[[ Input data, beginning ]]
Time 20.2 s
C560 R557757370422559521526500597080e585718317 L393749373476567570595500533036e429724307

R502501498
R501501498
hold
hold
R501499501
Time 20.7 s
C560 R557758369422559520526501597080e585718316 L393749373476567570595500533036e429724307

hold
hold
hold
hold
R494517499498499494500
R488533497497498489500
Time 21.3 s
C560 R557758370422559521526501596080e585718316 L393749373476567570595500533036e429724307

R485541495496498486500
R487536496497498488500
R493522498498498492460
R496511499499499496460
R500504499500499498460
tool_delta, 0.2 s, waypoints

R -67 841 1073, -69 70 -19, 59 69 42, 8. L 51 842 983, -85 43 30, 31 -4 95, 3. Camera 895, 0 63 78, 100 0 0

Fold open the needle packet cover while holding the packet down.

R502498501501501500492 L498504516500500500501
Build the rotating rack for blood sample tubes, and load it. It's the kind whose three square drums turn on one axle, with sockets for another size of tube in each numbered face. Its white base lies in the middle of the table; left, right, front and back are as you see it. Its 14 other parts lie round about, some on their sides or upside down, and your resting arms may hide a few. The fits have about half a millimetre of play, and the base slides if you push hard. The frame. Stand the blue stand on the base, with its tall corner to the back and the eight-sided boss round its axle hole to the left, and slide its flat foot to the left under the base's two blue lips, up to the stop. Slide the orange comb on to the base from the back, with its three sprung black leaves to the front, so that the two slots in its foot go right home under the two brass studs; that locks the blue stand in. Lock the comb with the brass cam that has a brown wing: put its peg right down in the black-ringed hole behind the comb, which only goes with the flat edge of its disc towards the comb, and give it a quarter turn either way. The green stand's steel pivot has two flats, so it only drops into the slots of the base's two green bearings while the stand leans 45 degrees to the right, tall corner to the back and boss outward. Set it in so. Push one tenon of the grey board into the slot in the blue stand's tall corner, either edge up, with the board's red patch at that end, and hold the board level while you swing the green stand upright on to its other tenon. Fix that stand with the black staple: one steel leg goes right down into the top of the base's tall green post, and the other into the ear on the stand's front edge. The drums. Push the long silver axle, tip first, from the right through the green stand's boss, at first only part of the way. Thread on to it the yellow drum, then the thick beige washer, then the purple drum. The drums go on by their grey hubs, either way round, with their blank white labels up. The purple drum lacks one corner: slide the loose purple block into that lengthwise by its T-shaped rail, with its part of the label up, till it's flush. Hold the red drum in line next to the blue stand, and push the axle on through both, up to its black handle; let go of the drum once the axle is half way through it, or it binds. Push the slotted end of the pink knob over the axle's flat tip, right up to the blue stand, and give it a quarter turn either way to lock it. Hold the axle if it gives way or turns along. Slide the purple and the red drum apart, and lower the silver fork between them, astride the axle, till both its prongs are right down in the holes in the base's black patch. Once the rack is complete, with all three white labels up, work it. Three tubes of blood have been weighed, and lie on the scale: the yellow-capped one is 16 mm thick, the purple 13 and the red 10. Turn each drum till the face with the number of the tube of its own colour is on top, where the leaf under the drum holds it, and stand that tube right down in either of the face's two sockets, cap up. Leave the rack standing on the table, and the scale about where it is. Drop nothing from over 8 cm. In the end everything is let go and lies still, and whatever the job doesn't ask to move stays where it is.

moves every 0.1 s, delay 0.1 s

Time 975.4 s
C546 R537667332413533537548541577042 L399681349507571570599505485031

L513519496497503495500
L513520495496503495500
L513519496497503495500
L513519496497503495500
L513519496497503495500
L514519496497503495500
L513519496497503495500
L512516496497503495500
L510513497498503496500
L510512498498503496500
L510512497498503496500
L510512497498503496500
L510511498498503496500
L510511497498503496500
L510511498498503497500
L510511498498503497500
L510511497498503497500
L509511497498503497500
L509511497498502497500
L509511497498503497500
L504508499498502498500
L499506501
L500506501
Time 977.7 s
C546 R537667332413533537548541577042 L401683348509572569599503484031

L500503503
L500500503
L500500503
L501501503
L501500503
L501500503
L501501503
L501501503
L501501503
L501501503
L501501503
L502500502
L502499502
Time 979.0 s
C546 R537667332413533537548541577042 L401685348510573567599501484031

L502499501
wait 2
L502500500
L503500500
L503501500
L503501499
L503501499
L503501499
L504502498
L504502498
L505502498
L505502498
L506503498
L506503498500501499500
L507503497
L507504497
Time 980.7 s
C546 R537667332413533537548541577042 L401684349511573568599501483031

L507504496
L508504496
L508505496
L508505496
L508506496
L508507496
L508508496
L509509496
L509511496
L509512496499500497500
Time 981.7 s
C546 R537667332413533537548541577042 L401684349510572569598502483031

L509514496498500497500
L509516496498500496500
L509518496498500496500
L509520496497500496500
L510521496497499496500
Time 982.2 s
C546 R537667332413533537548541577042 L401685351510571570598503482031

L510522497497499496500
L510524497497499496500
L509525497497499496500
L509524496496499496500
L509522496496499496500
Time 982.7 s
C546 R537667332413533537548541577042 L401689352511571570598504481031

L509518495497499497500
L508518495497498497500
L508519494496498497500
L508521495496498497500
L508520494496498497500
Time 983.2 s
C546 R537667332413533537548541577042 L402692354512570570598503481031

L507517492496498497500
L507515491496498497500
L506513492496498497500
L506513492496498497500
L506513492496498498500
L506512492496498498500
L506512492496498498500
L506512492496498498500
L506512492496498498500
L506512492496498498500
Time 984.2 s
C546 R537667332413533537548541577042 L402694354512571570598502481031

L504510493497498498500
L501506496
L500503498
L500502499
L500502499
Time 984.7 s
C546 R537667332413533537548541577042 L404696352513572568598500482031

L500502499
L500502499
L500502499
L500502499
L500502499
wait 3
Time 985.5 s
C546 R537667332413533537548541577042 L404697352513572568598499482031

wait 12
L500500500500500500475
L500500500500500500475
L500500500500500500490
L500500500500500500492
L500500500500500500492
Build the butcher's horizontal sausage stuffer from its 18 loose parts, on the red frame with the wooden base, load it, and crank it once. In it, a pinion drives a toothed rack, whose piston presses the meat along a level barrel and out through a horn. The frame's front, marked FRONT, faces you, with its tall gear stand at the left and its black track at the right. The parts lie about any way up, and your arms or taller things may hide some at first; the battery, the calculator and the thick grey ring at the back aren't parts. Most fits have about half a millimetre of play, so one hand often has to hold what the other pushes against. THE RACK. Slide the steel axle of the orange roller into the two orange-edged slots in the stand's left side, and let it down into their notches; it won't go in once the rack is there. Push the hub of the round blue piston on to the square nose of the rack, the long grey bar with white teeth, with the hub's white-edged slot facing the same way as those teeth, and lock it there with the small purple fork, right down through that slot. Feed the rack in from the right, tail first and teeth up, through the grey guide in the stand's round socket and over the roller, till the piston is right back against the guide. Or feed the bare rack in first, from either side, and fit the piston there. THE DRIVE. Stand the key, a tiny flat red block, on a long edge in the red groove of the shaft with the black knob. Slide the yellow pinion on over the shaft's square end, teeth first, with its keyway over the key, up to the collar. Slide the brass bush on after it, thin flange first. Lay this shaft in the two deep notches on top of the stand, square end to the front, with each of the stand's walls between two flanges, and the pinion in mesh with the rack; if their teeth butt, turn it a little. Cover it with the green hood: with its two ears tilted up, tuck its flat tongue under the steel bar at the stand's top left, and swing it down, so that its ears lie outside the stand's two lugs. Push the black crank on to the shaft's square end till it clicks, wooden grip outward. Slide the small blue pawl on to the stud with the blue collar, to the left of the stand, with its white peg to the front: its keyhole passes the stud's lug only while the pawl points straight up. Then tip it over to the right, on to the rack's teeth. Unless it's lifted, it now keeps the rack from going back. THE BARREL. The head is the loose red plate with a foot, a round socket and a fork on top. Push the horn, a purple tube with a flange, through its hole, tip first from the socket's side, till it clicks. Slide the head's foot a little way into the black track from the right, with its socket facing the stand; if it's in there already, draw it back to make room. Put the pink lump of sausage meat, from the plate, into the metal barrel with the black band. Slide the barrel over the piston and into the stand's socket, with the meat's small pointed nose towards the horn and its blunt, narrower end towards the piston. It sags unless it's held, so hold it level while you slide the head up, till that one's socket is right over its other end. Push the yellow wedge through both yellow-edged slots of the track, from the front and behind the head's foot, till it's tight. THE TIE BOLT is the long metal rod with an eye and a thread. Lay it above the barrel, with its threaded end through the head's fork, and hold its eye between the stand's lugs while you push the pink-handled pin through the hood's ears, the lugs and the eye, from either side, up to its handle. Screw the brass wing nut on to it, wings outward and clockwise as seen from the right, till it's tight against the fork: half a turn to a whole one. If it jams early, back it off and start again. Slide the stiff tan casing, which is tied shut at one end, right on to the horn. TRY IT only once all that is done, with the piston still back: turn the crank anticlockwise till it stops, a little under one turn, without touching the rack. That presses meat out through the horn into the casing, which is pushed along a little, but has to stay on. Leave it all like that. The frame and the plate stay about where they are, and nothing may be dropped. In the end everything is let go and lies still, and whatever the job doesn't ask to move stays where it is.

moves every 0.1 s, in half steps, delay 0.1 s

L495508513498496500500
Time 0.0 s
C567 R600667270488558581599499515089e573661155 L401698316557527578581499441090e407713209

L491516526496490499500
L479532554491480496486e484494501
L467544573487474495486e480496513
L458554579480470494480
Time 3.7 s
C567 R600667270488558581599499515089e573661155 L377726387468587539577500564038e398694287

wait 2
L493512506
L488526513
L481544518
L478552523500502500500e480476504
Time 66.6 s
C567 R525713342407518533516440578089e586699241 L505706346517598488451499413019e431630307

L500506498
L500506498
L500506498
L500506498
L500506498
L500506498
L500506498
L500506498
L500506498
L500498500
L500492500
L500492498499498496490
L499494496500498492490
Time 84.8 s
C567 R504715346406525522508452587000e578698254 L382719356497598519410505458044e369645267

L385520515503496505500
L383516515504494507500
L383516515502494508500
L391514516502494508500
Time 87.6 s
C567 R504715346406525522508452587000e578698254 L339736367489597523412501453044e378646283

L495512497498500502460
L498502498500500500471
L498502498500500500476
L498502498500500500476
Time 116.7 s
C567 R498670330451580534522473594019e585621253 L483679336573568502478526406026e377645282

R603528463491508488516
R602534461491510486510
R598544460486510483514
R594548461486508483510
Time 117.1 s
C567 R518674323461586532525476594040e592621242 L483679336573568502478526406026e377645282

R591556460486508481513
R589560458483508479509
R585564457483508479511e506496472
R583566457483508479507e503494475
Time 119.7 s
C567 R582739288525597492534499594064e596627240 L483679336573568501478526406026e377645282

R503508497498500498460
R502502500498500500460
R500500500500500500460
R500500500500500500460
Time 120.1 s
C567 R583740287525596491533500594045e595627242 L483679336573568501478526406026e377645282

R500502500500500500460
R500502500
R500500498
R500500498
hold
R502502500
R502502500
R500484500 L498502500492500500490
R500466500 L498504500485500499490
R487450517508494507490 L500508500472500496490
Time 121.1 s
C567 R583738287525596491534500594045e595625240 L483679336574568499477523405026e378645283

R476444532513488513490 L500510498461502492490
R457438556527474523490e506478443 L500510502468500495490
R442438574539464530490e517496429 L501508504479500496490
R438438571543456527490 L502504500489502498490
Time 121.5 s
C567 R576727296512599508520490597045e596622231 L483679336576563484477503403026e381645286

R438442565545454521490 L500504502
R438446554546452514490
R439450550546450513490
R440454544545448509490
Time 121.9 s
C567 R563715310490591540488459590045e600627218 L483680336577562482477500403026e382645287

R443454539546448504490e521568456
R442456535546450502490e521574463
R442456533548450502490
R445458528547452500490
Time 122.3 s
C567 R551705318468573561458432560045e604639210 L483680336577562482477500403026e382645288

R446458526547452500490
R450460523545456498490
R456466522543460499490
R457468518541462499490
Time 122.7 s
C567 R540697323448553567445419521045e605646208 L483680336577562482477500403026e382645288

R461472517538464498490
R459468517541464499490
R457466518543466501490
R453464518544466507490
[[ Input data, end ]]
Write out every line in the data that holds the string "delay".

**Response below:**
moves every 0.1 s, delay 0.1 s
moves every 0.1 s, in half steps, delay 0.1 s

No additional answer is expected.